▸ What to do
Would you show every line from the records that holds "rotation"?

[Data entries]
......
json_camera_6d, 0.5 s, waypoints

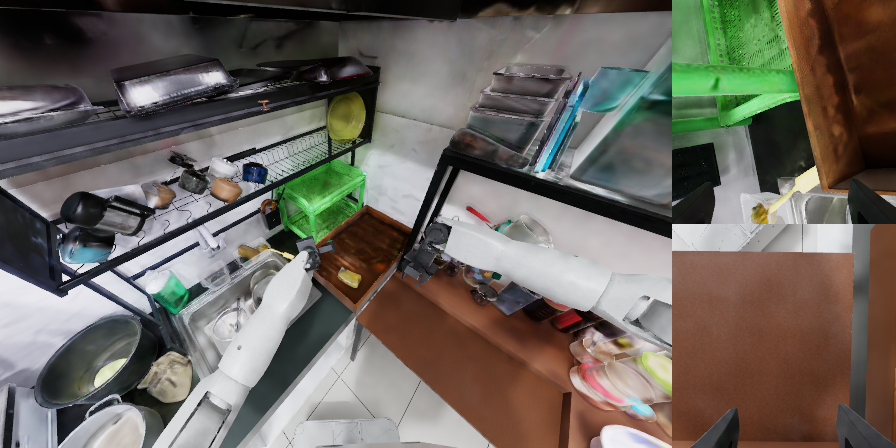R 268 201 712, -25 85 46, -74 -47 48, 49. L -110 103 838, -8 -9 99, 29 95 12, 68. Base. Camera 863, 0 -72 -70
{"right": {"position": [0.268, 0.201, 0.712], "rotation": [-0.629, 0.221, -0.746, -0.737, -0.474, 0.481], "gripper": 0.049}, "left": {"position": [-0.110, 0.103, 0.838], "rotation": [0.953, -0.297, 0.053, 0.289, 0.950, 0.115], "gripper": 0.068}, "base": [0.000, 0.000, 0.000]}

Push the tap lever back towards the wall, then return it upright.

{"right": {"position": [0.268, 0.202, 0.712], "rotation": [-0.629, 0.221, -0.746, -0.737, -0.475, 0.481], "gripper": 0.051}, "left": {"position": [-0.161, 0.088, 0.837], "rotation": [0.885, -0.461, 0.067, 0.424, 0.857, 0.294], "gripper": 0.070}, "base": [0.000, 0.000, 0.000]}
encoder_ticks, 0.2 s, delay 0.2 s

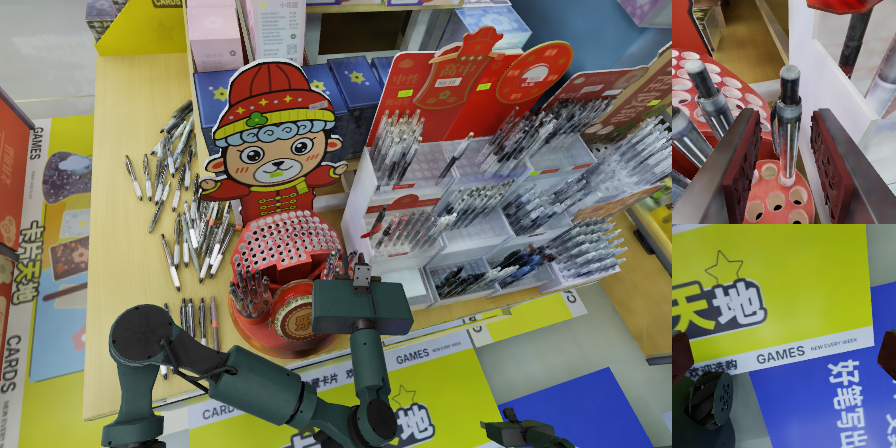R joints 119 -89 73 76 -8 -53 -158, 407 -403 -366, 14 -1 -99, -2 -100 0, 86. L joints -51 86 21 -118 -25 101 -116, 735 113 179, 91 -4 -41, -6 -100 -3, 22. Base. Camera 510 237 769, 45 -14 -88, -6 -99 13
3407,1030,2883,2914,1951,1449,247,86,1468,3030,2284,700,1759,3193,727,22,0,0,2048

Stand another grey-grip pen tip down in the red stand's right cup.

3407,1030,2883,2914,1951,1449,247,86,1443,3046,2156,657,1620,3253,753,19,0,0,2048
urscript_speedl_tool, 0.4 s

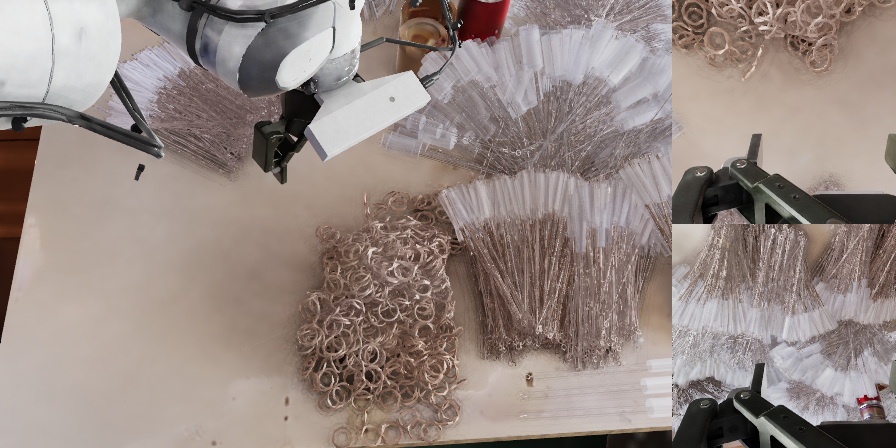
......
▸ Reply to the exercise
{"right": {"position": [0.268, 0.201, 0.712], "rotation": [-0.629, 0.221, -0.746, -0.737, -0.474, 0.481], "gripper": 0.049}, "left": {"position": [-0.110, 0.103, 0.838], "rotation": [0.953, -0.297, 0.053, 0.289, 0.950, 0.115], "gripper": 0.068}, "base": [0.000, 0.000, 0.000]}
{"right": {"position": [0.268, 0.202, 0.712], "rotation": [-0.629, 0.221, -0.746, -0.737, -0.475, 0.481], "gripper": 0.051}, "left": {"position": [-0.161, 0.088, 0.837], "rotation": [0.885, -0.461, 0.067, 0.424, 0.857, 0.294], "gripper": 0.070}, "base": [0.000, 0.000, 0.000]}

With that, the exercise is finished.